Gestational diabetes is due to glucose intolerance during pregnancy and presents as high blood glucose levels at the beginning of pregnancy. The incidence of congenital malformations in diabetic pregnancy has been reported to be 2–5 times higher than in non-diabetic pregnancy.Citation1 Therefore, pregnant women with pre-existing diabetes mellitus or gestational diabetes are at high risk of carrying a fetus with congenital anomalies such as neural phocomelia, cardiac malformations, macrosomia and central nervous system malformations.Citation2 Macintosh et al. reported that the increased risk of congenital anomalies was predominantly for congenital heart disease (3.4 times higher risk) and anomalies of the nervous system (2.7 times higher risk) in their study.Citation3 The precise mechanism for the teratogenic effects of diabetes on a developing embryo remains unclear.

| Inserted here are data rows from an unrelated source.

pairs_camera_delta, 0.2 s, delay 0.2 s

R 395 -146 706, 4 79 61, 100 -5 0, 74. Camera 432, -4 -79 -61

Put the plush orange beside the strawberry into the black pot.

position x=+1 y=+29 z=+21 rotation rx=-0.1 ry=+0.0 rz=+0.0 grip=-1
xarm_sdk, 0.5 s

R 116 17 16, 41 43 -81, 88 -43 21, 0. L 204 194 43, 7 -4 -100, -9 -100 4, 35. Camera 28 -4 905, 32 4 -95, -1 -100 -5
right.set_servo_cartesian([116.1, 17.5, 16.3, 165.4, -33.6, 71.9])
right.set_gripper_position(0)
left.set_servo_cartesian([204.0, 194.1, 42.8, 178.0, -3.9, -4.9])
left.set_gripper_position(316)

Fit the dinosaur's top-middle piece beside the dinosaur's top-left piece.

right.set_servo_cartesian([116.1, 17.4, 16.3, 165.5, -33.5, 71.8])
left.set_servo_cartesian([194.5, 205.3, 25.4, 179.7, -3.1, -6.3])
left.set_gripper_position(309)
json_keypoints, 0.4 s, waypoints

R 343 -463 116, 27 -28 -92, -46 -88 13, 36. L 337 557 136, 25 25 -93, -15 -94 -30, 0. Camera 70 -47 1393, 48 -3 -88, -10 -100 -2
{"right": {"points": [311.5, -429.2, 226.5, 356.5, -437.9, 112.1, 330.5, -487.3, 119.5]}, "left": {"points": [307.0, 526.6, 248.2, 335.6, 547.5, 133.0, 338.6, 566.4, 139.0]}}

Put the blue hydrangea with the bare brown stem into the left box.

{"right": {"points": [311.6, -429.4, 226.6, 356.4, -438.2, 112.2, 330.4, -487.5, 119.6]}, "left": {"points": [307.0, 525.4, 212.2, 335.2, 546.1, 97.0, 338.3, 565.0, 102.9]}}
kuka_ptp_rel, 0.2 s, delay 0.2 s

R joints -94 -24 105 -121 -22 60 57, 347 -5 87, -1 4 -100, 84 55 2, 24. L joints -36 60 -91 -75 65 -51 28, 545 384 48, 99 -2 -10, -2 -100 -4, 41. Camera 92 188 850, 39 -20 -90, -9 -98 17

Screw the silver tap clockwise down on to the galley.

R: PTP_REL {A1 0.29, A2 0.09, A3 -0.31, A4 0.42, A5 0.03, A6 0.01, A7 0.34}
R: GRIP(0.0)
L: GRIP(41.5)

Hyperglycemia is proposed to be the most important teratogen, causing an increase in reactive oxygen species (ROS) in tissuesCitation4 and particularly affecting cardiovascular formation. The proposed mechanisms for the high glucose-induced ROS increase might have nonenzymatic protein glycosylation,Citation5-7 enhanced mitochondrial electron transport chain flow,Citation8 auto-oxidation,Citation9 and changes in the redox potential. These defects include artery or pulmonary atresia, double-outlet of right ventricle, tetralogy of Fallot, and fetal cardiomyopathy.Citation10 However, the embryonic phenotypes and underlying mechanisms caused by maternal pre-gestational diabetes are not yet known. Furthermore, little is known about the cell migration and cellular changes of cardiac precursors underlying early heart tube formation in the presence of hyperglycemia. In this study, we attempted to answer these questions using an early chick embryo model because the chick embryo can be easily manipulated at the early embryonic stage.Citation11

The major chick embryonic heart contributors consist of the cardiac precursor in splanchnic mesoderm (primary and secondary heart field), cardiac neural crest and the pro-epicardium. Heart development is a very complicated process under the regulation of spatio-temporal gene expression. From the view of morphological alteration, it is chronologically composed of primary heart tube fusion, cardiac looping and accretion, cardiac septation and coronary vasculogenesis.Citation12 The primary heart field contributes to the major structures of the heart, including the atria and ventricles, while the secondary heart field gives rise to the cardiac outflow tracts.Citation13 The primary heart fields derive from lateral gastrulating precardiac cells, which migrate out of the anterior primitive streak at the gastrula stage and then migrate laterally and anteriorly to form bilateral primary heart fields.Citation14-16 Borgave et al. reported that there were sources of mesenchymal stem cells in the primary heart field of HH 4 chick embryo and that those mesenchymal stem cells were able to differentiate into various cell lineages, such as cardiomyocytes, in response to certain instructive signals from Hensens node.Citation17 If the embryological origin of heart development is abnormal, the risk of congenital heart disease must be higher. Ste´phane Zaffran, et al. also demonstrated the differences in the embryological origin of right and left ventricular myocardium, which has important implications for congenital heart disease.Citation18

Many spatiotemporally expressed genes are involved in heart development. Therefore, it is not easy to assign a particular gene for cardiac specification or a mesoderm and endoderm inducer, which in turn enhances cardiac mesoderm formation.Citation19 Fibroblast growth factor (FGF) signaling is required for the migration of pro-cardiac mesoderm cells in Drosophila and chicks.Citation15,20 Generally, cardiac specification occurs when the cells reach the anterior lateral plate mesoderm. As an important inducer of myocardium, the anterior endoderm underlies the anterior lateral plate mesoderm. In the chick embryo, Bone morphogenetic protein 2 (BMP2) plays an important role in heart-inducing activity and is derived from anterior endoderm. Moreover, Nkx-2.5, GATA factors, myocardin, and Tbx20 are well-known transcription factors that characterize and induce cardiogenic differentiation.Citation19 Therefore, Nkx-2.5 and BMP2 could be considered common cardiogenic factors.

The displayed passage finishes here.